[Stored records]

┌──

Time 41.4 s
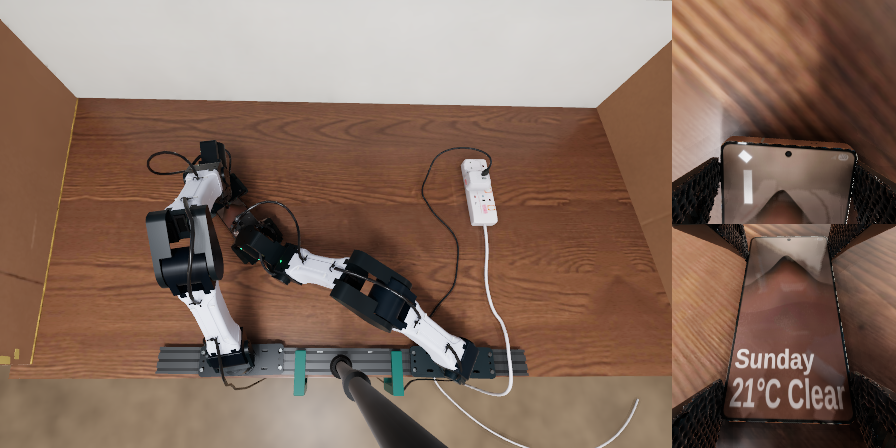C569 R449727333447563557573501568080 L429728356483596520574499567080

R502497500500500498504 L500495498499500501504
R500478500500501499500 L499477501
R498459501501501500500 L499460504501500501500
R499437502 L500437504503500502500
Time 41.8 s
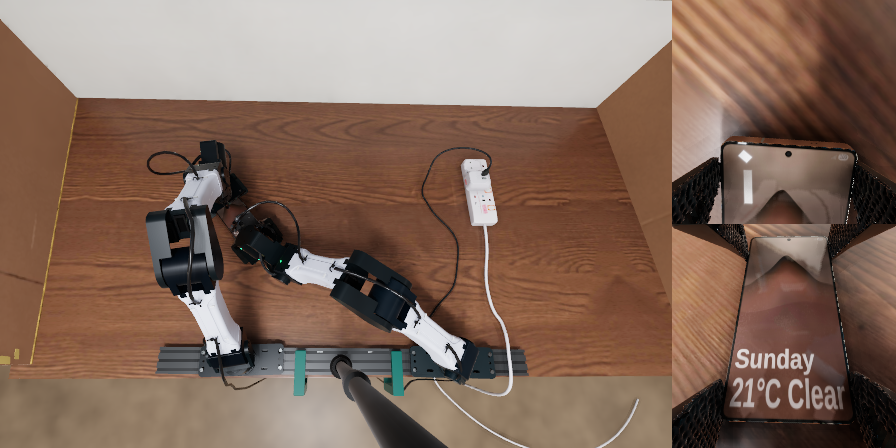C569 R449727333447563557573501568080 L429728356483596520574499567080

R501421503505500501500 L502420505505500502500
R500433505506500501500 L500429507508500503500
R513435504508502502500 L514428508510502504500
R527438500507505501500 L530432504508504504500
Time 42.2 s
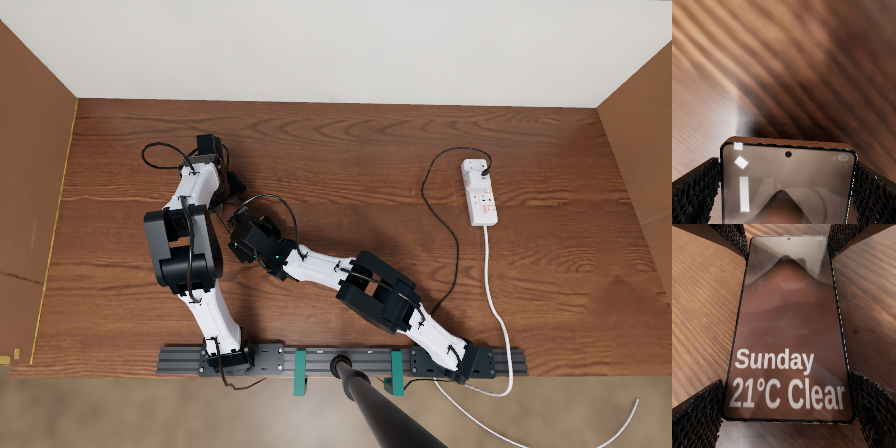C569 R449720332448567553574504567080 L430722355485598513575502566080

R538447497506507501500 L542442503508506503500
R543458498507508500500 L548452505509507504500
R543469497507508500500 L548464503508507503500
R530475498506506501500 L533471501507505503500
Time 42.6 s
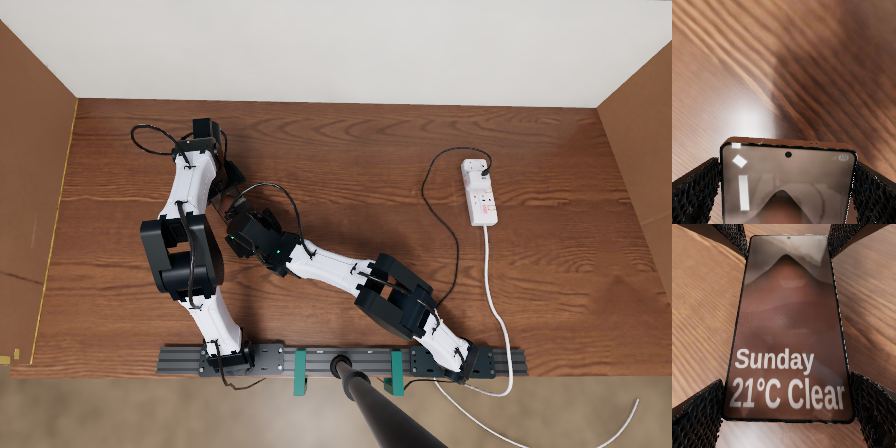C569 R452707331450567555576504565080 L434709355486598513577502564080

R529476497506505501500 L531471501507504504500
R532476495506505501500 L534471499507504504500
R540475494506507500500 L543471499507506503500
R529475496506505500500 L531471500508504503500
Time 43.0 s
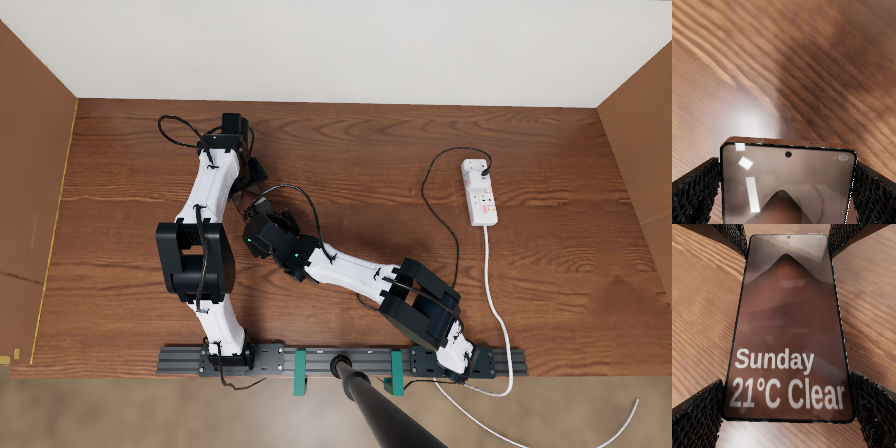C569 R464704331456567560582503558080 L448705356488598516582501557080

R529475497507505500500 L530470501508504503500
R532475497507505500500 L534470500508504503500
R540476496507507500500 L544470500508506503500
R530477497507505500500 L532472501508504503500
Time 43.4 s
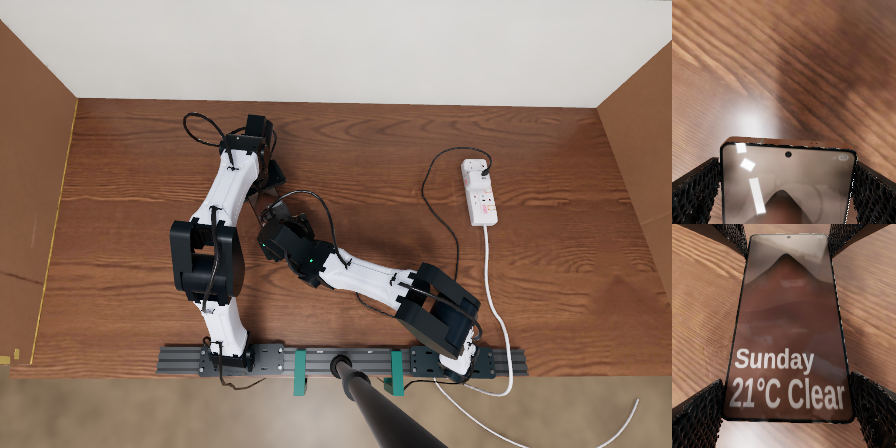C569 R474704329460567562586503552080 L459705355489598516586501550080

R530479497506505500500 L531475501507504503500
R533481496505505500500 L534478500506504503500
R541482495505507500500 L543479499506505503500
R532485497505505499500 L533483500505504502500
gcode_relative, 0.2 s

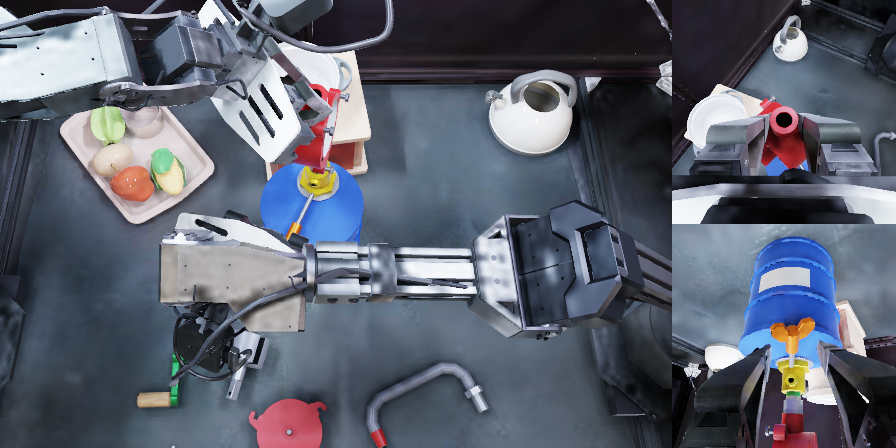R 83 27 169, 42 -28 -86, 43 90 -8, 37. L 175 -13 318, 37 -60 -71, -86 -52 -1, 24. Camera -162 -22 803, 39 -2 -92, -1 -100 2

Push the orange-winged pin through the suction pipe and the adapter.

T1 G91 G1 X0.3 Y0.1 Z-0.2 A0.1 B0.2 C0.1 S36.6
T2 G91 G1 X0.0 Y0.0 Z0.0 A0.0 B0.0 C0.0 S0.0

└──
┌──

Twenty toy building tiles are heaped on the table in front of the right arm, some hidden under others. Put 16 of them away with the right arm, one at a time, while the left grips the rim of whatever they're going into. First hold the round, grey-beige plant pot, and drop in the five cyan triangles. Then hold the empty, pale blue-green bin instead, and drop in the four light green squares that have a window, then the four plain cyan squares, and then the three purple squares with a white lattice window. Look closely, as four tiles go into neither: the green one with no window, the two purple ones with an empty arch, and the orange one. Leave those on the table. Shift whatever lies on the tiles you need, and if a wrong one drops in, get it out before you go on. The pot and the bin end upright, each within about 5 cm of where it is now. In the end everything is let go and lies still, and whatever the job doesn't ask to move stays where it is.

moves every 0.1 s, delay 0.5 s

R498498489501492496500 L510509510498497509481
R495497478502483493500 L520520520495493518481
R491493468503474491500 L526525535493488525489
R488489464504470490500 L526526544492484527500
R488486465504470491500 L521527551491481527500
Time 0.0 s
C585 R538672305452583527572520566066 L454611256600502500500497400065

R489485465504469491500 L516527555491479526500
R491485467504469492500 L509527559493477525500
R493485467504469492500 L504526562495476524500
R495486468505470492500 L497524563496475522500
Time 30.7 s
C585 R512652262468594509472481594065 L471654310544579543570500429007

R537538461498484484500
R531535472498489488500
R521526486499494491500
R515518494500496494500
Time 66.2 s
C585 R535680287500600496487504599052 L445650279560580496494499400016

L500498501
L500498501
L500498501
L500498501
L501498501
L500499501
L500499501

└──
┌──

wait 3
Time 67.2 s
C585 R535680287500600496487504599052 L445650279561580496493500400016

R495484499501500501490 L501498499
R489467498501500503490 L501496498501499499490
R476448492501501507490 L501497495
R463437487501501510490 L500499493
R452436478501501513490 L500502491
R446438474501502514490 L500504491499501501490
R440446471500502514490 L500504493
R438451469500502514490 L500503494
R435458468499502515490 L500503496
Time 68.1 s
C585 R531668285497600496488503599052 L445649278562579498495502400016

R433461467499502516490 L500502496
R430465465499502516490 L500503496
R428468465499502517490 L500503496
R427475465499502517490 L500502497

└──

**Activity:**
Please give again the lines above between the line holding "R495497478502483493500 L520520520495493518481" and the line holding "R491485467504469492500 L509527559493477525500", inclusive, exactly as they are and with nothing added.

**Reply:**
R495497478502483493500 L520520520495493518481
R491493468503474491500 L526525535493488525489
R488489464504470490500 L526526544492484527500
R488486465504470491500 L521527551491481527500
Time 0.0 s
C585 R538672305452583527572520566066 L454611256600502500500497400065

R489485465504469491500 L516527555491479526500
R491485467504469492500 L509527559493477525500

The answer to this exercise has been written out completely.